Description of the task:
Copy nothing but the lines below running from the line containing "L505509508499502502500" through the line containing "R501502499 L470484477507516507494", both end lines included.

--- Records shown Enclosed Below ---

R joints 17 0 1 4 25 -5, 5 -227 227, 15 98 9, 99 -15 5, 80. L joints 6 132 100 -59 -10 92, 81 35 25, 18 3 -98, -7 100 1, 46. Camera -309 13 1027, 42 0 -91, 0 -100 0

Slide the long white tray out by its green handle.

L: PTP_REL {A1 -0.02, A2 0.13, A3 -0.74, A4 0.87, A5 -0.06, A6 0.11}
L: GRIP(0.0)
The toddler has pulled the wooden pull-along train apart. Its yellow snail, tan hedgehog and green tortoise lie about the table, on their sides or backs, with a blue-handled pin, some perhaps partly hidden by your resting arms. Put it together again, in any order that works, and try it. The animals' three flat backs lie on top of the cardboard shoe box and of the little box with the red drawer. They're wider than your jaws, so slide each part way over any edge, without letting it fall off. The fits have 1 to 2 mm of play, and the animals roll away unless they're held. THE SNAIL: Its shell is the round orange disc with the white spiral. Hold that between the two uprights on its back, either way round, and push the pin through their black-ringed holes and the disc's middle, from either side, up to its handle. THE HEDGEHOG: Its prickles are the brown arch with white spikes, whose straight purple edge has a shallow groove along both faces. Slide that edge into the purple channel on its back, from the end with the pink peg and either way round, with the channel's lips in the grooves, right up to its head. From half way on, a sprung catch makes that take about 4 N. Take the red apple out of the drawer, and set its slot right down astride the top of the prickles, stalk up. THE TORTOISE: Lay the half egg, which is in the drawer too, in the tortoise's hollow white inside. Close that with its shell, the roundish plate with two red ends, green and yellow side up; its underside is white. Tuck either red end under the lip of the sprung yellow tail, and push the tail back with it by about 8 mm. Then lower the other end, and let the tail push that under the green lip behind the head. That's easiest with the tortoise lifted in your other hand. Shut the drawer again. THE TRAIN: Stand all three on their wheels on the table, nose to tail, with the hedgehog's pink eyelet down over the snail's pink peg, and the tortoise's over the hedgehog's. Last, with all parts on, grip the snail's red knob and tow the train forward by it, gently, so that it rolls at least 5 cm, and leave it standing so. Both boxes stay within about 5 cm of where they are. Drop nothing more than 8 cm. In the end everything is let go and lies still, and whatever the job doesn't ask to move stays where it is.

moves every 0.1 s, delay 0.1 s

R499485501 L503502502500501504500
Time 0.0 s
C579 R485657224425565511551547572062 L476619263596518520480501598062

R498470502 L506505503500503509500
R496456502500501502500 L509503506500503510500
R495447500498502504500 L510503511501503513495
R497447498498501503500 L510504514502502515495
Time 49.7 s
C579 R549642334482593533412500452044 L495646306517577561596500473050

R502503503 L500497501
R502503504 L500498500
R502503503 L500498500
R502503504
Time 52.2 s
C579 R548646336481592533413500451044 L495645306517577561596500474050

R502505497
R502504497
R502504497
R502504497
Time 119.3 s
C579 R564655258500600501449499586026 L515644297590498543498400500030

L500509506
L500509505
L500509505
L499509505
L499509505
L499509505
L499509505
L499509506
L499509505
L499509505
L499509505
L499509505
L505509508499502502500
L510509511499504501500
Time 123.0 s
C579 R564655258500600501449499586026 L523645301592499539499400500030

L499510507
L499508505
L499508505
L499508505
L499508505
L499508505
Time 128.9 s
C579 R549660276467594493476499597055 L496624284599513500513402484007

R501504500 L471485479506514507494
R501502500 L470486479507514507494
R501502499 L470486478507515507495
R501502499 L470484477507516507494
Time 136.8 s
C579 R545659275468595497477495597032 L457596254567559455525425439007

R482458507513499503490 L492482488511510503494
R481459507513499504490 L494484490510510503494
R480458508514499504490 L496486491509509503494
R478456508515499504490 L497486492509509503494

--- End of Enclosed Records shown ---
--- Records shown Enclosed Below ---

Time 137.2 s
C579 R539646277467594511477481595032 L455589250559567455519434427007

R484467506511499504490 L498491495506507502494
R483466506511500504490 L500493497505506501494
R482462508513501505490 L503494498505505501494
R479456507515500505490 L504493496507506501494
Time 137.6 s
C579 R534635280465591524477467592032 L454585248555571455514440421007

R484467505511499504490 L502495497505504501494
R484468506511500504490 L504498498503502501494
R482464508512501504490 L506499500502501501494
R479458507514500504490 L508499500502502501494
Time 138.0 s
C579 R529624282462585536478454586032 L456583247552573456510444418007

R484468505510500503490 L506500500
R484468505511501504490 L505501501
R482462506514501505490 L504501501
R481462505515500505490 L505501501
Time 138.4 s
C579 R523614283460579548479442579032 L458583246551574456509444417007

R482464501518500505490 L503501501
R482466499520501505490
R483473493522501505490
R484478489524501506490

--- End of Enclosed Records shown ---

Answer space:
L505509508499502502500
L510509511499504501500
Time 123.0 s
C579 R564655258500600501449499586026 L523645301592499539499400500030

L499510507
L499508505
L499508505
L499508505
L499508505
L499508505
Time 128.9 s
C579 R549660276467594493476499597055 L496624284599513500513402484007

R501504500 L471485479506514507494
R501502500 L470486479507514507494
R501502499 L470486478507515507495
R501502499 L470484477507516507494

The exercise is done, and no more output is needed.